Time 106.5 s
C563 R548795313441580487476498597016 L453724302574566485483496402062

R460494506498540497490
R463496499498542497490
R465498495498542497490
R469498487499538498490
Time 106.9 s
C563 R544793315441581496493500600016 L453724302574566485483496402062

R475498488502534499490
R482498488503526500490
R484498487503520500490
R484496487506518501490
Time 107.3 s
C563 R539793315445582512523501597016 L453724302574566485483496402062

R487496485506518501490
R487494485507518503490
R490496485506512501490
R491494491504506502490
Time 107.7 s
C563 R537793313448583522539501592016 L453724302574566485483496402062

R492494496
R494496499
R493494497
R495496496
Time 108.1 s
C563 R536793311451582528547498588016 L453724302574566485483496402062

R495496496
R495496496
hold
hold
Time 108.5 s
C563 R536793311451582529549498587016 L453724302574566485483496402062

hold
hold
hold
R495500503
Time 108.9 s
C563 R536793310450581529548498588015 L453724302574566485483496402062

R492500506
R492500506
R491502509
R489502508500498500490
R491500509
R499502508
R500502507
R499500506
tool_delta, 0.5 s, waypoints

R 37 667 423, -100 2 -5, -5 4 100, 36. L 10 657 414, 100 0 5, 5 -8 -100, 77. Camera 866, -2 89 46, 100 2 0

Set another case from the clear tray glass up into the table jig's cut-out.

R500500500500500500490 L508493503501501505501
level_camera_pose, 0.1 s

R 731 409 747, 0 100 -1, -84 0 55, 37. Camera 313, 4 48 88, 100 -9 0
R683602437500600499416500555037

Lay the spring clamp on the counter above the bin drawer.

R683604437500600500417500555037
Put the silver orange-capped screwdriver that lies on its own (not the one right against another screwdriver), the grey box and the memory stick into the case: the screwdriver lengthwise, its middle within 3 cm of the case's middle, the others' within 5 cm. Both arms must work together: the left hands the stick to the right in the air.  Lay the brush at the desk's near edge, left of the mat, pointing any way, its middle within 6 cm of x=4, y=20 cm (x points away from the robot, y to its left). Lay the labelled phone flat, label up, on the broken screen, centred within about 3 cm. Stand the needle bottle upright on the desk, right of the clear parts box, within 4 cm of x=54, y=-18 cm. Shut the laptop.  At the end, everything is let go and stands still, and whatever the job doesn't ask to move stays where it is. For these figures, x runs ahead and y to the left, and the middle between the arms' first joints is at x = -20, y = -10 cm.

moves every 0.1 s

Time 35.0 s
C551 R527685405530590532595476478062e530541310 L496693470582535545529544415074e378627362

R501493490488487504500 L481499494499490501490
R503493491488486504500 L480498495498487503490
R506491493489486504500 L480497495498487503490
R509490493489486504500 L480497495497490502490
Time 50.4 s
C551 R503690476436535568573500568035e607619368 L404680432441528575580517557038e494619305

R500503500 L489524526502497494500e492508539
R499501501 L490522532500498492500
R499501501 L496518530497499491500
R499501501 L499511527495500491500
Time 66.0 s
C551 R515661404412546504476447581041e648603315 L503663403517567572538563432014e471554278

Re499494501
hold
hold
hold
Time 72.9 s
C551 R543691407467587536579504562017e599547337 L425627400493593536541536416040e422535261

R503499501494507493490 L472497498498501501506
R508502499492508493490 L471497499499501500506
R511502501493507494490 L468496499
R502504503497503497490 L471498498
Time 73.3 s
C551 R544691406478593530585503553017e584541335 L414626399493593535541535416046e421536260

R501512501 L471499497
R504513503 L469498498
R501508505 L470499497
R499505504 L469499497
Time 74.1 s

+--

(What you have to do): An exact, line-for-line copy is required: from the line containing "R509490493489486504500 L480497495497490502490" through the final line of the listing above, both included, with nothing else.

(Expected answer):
R509490493489486504500 L480497495497490502490
Time 50.4 s
C551 R503690476436535568573500568035e607619368 L404680432441528575580517557038e494619305

R500503500 L489524526502497494500e492508539
R499501501 L490522532500498492500
R499501501 L496518530497499491500
R499501501 L499511527495500491500
Time 66.0 s
C551 R515661404412546504476447581041e648603315 L503663403517567572538563432014e471554278

Re499494501
hold
hold
hold
Time 72.9 s
C551 R543691407467587536579504562017e599547337 L425627400493593536541536416040e422535261

R503499501494507493490 L472497498498501501506
R508502499492508493490 L471497499499501500506
R511502501493507494490 L468496499
R502504503497503497490 L471498498
Time 73.3 s
C551 R544691406478593530585503553017e584541335 L414626399493593535541535416046e421536260

R501512501 L471499497
R504513503 L469498498
R501508505 L470499497
R499505504 L469499497
Time 74.1 s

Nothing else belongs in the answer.